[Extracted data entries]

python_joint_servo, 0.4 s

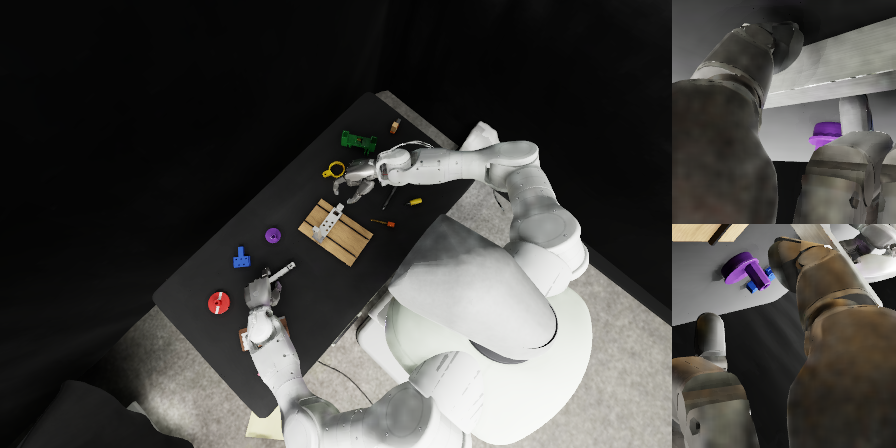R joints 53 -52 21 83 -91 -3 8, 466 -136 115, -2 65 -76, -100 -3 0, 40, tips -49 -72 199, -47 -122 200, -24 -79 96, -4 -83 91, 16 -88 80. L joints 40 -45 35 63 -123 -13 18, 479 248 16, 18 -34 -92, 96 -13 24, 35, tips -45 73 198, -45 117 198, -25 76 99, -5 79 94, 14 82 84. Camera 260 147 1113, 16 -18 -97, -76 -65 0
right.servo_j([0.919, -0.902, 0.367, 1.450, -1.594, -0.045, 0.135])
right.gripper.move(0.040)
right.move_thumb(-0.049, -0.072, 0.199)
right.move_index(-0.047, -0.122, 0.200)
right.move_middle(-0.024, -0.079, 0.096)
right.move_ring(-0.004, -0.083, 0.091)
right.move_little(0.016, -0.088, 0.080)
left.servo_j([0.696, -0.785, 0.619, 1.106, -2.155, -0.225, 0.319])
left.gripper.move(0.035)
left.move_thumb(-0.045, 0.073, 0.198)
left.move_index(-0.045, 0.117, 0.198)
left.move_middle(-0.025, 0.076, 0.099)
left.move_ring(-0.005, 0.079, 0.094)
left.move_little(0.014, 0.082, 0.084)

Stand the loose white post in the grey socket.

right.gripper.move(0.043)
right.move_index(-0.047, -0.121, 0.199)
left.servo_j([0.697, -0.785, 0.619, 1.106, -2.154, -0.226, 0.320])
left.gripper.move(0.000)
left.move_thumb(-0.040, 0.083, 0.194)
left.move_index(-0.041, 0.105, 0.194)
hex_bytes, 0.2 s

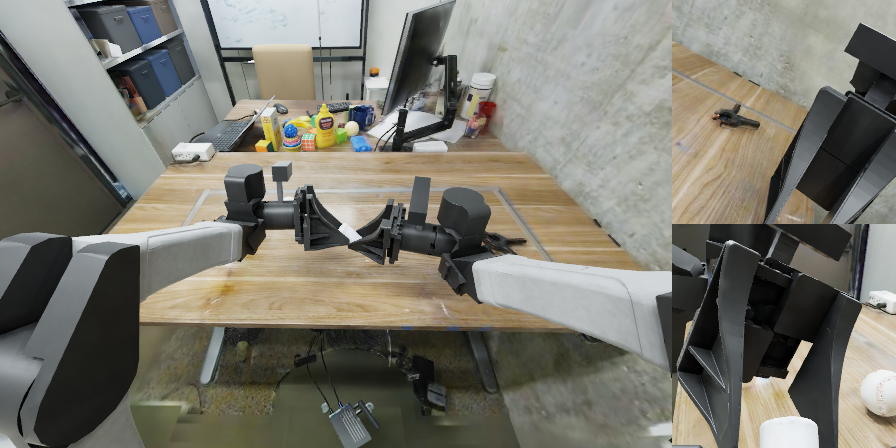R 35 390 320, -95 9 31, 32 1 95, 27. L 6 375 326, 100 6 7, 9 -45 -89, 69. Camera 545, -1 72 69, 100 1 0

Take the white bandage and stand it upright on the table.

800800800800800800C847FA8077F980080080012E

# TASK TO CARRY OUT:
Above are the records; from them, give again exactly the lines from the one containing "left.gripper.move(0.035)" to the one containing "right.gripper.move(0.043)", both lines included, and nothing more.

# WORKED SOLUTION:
left.gripper.move(0.035)
left.move_thumb(-0.045, 0.073, 0.198)
left.move_index(-0.045, 0.117, 0.198)
left.move_middle(-0.025, 0.076, 0.099)
left.move_ring(-0.005, 0.079, 0.094)
left.move_little(0.014, 0.082, 0.084)

Stand the loose white post in the grey socket.

right.gripper.move(0.043)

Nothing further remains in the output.